Vigdis Hjorth has previously won the Critics Award three times, for Will and Testament, Long live the posthorn! and the middle grade novel Jørgen + Anne is true. Vigdis Hjorth won The Bookseller Award in 2016, for her massive breakthrough novel Will and Testament. This was also her international breakthrough, and since 2016 she has been nominated to prestigious international awards like US National Book Award (2021) and The International Booker Prize (2023). Her books are translated into 33 languages.

Repetition by Vigdis Hjorth

Will and Testament meets Fifteen Years in this new novel by Vigdis Hjorth.

She is a grown woman going for a walk in the dark woods, with her safe dog. She’s also a sixteen-year-old. The view the grown woman offers her younger self, is tender and beautiful. It’s about being kissed for the first time, the incredibly clumsy, funny, and painful act of doing it for the first time, it’s about feeling the intoxication spread throughout your body at a party with some boys in a terraced house, about running through the woods to prepare for a marathon, about feeling a huge hunger and thirst in your young life.

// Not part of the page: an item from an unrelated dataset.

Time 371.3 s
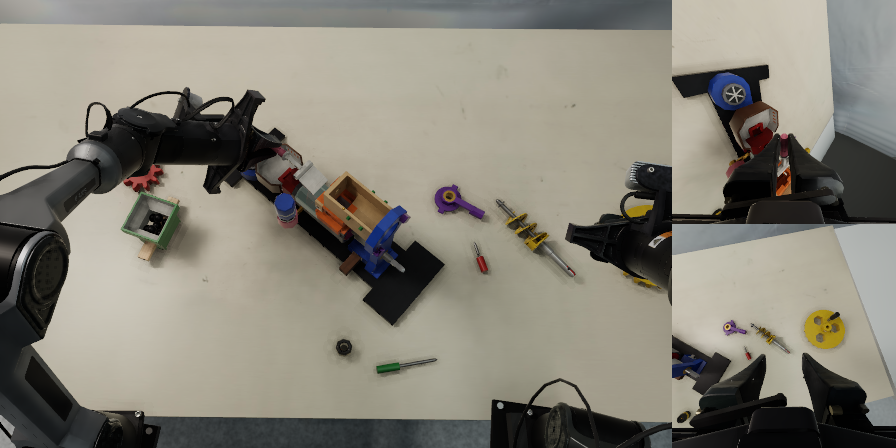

All while her mother watches over the young girl like a hawk, her father keeps away and holds a low profile. The father’s distance is notable, the mother’s close watch involves control that is normally unheard of. Because, as the novel reveals on its first page, there is a big and dangerous secret in their house.

 

English sample translation and synopsis available.

 

The Critics Award's Jury Statement

In her latest novel, Vigdis Hjorth returns to some of her authorship's most important motifs and events, in order to renew and deepen her thinking around the questions she explores.

It is about abuse, about being a child, a teenager and an adult, it is about truth, about writing, about reality, memory, and not least: about the courage to acknowledge what one's own life has been shaped by.

After Will and Testament was published in 2016, Hjorth's novels have been central to some of the most extensive literary debates in this country. Repetition is alert and active, also in relation to the meta-reflections around books's relationship to reality.

In contrast to in previous novels, this has a first person narrator who speaks openly. This way the novel works, both through form and content, with questions about truth and method.

While the author shows existential weight, and often leans towards complicated philosophical questions, Repetition reaches a wide readership.

 

The winner of the Critics award is announced March 7th.